With an eye for the premium, yet an appreciation for the rustic, Tuệ Minh seeks to bring normally elitist joys of good coffee and fine art to the everyday visitor. Tuệ Minh revealed that all artworks displayed in the cafe are originals in her own personal collection from various living artists. “When choosing which pieces to display, aside from basic things like value and size, variety is one of my top considerations, as I want to introduce visitors to a wide range of great Vietnamese artists.”

The art does not stop at the walls, however. I learned that the cafe’s very floor is a work of art left by a previous artist tenant. A wash of industrial emerald green reveals several different shades that sheen at the touch of sunlight. The building itself, a remnant of colonial architecture, features unmistakably Saigon-style ventilation holes at the top of the walls. A recent revamp sees the room now filled with friendly, inviting padded terracotta and emerald green industrial-style chairs and low-to-the-ground wooden stools. Thus, the cafe’s small size is less a limitation, and more an opportunity.

When talk with Tuệ Minh turned to the logistics of running a business, she explained that her customer base is roughly 50% foreign and 50% local. “We don’t run any advertisements,” she said explaining the cafe’s organic reach. “Foreigners and tourists find us on Google Maps, and locals find us on social media.” If there is one demographic they do not cater to, however, it would be those who are looking for gimmicky instantaneous photo spots posing as unique selling points. “I am not a fan of the Instagrammable cafe culture,” she said while noting that she also has a reluctance towards opening new branches. She prefers to continue to trial-and-error her way through, giving her all to one location. 
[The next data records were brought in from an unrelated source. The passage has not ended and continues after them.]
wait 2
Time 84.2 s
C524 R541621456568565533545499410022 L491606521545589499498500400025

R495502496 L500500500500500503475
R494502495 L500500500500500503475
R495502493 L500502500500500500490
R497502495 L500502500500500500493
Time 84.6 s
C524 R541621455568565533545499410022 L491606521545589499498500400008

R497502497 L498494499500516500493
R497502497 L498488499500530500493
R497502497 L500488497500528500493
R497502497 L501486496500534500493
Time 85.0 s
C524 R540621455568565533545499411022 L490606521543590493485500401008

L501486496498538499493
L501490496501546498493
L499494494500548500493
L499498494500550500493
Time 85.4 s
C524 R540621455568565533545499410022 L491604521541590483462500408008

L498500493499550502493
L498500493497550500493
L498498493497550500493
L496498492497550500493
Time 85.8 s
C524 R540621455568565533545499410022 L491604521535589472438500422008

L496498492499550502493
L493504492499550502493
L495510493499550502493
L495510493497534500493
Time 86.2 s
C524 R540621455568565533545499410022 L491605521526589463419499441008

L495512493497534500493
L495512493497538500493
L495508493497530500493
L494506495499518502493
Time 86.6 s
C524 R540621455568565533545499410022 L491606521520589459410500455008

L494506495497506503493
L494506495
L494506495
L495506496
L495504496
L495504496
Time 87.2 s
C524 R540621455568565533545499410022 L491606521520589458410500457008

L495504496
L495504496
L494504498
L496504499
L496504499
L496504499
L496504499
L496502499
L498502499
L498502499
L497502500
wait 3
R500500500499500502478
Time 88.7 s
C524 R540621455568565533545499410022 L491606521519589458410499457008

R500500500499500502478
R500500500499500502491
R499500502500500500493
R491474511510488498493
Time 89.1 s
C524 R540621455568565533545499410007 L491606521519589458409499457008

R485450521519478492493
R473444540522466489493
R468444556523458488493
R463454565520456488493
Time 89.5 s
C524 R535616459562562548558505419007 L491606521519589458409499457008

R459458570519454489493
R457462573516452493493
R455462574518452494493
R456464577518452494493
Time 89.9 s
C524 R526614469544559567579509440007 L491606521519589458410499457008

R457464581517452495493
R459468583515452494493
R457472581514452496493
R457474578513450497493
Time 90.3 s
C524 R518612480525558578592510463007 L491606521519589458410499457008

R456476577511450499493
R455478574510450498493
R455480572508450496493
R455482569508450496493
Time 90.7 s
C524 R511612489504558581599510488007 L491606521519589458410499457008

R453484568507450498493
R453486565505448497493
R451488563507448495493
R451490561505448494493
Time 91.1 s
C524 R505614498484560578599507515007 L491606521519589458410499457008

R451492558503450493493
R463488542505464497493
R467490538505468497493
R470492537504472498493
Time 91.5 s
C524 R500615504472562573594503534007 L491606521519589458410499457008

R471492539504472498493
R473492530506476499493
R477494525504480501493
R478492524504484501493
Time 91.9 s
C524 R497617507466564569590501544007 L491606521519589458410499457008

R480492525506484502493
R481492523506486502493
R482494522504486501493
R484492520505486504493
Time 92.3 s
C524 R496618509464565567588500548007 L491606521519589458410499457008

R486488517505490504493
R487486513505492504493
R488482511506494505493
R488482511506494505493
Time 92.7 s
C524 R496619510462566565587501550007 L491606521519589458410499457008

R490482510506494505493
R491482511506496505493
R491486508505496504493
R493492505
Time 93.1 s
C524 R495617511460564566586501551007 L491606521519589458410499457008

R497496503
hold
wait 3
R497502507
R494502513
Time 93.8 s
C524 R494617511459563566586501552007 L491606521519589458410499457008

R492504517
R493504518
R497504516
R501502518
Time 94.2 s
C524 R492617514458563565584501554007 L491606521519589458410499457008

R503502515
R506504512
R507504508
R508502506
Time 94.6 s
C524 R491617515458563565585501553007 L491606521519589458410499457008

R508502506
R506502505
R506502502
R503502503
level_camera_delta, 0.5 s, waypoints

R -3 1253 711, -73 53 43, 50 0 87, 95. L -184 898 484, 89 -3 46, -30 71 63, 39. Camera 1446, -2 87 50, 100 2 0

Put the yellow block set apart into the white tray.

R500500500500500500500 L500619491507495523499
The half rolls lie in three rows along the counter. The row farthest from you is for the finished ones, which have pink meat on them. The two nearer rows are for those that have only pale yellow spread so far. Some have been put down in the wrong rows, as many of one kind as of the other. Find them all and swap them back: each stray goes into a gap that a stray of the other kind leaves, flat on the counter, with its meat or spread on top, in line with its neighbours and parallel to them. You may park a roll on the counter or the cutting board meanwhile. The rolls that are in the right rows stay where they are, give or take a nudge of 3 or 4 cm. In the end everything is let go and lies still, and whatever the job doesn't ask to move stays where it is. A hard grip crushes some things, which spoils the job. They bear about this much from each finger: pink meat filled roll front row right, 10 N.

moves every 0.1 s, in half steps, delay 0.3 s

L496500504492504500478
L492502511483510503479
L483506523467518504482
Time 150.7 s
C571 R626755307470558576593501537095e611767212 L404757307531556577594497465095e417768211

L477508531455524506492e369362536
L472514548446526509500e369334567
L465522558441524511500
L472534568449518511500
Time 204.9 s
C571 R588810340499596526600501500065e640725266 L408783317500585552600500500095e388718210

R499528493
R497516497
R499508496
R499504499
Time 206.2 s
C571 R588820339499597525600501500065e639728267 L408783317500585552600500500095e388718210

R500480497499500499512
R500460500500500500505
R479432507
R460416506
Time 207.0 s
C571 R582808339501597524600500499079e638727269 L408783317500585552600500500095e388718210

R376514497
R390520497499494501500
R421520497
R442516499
I intend to revisit often: for daddy-daughter dates, studying, meeting friends and acquaintances, and indulging in a momentary refuge from the southern metropolis’ insanity. I especially recommend it for those who are nurturing their inner artist, those who love cats, birds, and ceramics, and locals who need a spot to show visitors a Saigon calm.

The Ghé Coffee opens from 8am to 7pm every day.

To sum up:

To sum up:
Taste: 4/5
Price: 3.5/5 — average VND55,000 / drink
Atmosphere: 5/5
Friendliness: 5/5
Location: 5/5 — Motorbike parking in the alley.

Khuê is Saigonese born and raised but now goes wherever the wind blows, which often means a cinema, beach, park bench or quaint cafe.